I was not thinking about how much Bonnie's voice singing those songs was seeping into my mind, just like I hadn't thought about how much I was obsessed with the sound of "Black Velvet", which I have already written an essay about. If I was more clear-eyed about myself, I would have seen the connection between their voices, and how they were touching my soul in the same spot. It is obvious now that I was sensitive to voices that carried some husk and rasp to them, voices that sounded as weathered as my heart would ultimately become. Perhaps that also explains the crush I had on someone in high school whose speaking voice sounded as if emphysema was an affliction of youth.
Now, it is obvious that Bonnie Tyler and Alanah Myles were prelude to my deepest connection with a human voice, that of Dilana. They all share characteristics that echo in phase with each other, and create a through-line I can trace through decades of life, up to and including Lzzy Hale. Many of the songs and voices that have meant the most to me, that have unknowingly defined my taste and persona, all come from this same stem of the musical flower. If I am to compare myself to a bloom, it only exists as a bulb planted by those seeds.

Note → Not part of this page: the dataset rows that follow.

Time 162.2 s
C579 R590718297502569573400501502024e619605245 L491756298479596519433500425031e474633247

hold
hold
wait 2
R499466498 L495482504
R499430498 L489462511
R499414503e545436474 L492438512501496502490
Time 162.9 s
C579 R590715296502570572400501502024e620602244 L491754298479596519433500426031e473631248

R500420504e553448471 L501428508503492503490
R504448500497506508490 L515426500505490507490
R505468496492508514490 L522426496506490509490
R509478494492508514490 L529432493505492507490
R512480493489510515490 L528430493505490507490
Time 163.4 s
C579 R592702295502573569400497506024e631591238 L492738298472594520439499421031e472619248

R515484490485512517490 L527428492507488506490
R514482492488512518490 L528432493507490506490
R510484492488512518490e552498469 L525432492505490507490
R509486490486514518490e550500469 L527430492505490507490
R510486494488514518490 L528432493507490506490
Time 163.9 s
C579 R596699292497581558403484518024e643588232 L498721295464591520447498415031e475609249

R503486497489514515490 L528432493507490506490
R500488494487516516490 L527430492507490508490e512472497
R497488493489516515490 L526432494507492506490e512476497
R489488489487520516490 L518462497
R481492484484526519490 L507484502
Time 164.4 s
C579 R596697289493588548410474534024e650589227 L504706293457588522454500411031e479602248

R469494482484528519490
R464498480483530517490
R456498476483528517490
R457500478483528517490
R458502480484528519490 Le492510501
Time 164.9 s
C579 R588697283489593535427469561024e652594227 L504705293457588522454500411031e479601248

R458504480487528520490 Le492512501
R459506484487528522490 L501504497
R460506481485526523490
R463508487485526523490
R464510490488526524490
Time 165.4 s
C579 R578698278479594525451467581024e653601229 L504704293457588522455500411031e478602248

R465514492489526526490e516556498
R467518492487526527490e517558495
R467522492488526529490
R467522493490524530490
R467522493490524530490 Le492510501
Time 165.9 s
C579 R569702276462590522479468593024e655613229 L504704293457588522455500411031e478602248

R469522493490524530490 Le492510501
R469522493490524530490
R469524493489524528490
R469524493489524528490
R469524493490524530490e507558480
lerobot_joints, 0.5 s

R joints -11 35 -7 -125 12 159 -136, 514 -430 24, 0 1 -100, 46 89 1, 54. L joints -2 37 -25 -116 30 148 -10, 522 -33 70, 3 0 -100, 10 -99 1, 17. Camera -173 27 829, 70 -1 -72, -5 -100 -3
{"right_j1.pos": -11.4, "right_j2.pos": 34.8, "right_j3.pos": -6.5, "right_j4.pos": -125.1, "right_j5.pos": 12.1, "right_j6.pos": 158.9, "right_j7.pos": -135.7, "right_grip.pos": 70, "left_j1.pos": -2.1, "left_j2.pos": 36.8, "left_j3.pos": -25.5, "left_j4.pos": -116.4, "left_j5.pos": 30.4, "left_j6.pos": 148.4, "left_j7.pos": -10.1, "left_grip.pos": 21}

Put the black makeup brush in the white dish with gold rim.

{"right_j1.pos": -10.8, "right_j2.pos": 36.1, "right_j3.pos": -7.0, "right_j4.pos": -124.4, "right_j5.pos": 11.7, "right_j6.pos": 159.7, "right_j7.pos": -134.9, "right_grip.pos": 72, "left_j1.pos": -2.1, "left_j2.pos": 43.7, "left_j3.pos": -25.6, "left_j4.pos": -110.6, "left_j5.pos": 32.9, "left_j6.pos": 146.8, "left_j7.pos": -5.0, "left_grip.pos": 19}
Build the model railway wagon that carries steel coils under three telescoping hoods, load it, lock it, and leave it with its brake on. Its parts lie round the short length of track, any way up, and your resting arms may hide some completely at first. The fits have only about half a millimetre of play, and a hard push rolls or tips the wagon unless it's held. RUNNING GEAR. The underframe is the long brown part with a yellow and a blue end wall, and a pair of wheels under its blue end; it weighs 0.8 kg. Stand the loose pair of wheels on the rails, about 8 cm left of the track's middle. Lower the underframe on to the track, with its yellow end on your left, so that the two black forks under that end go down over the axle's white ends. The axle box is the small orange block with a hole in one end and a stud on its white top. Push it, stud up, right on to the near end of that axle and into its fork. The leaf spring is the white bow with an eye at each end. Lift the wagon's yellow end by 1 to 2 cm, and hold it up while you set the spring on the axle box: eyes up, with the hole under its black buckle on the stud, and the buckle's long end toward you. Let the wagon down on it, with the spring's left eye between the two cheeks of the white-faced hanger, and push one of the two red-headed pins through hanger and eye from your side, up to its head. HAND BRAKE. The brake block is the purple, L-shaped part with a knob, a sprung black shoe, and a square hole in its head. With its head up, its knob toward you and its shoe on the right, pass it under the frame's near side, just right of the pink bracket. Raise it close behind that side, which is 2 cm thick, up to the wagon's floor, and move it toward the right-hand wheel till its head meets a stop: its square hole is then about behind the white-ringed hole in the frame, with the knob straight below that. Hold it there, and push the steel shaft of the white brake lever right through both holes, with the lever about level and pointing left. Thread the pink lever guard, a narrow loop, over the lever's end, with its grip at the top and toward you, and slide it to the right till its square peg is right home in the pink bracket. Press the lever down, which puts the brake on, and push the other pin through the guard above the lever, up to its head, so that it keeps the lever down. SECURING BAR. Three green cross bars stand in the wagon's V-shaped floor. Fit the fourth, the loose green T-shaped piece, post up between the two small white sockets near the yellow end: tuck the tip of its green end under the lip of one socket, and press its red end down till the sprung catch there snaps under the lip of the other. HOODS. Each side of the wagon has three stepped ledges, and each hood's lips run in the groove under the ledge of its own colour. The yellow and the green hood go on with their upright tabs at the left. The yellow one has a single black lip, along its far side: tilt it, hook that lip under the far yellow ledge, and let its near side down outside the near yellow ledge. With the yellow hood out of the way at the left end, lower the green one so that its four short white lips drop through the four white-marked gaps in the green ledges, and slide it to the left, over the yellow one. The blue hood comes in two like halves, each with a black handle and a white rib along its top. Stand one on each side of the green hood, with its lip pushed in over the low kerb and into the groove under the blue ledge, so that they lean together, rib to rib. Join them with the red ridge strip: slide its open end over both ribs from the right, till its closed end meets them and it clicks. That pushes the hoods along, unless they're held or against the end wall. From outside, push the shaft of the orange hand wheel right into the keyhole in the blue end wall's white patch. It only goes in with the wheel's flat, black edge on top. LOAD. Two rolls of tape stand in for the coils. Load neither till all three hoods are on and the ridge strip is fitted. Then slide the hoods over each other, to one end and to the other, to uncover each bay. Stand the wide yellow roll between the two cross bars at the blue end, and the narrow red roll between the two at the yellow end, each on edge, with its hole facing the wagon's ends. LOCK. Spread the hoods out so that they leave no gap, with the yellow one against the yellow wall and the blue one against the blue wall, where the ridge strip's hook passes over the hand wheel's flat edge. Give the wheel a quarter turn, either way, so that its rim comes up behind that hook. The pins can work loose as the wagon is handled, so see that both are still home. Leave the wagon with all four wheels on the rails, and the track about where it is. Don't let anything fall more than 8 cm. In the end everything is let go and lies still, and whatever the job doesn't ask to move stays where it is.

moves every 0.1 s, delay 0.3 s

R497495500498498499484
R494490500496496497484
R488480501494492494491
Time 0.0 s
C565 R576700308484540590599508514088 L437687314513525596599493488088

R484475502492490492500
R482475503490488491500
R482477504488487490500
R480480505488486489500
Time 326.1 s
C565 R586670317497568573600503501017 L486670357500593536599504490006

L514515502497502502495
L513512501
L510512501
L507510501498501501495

Bonnie Tyler, through Jim Steinman, is responsible for being the voice behind a statement that sounds rather terrible, but is as much hope as I tend to hold: "Loving you's a dirty job, but somebody's gotta do it." That song was another in a line of Steinman's songs turning common phrases into contrary and sarcastic quips, but sometimes comedy is the ultimate form of telling the truth. What has been made clear to me time and again over the years is that love is inexplicable, except for the fact it seems impossible of afflicting some of us. Indeed, I imagine whoever draws the short straw when the timer runs out will be saying that exact thing about me, and I will thank them for the effort.
I did not have any of those thoughts when I started loving Bonnie's rendition of the song. It was an amusing piece of the Steinman oeuvre, but little else. Like everything, only time would reveal to me the obvious backdrop I could not see through the spotlight glare.
When I listen to my favorite Bonnie Tyler songs now, whether they are the Steinman tracks, her versions of "The Best" and "Have You Ever Seen The Rain", or the proto-Bon Jovi of "If You Were A Woman And I Was A Man", what I hear is a nostalgic reminder that at our core we don't change as people. I find that reassuring, because I want to believe the people and the music I love are going to be with me for the rest of my life. To know I have always been drawn to the same energy means perhaps I always will, and that gives me a map to where to look for the next gold rush.
Bonnie Tyler is a part of that story, and for that I am grateful.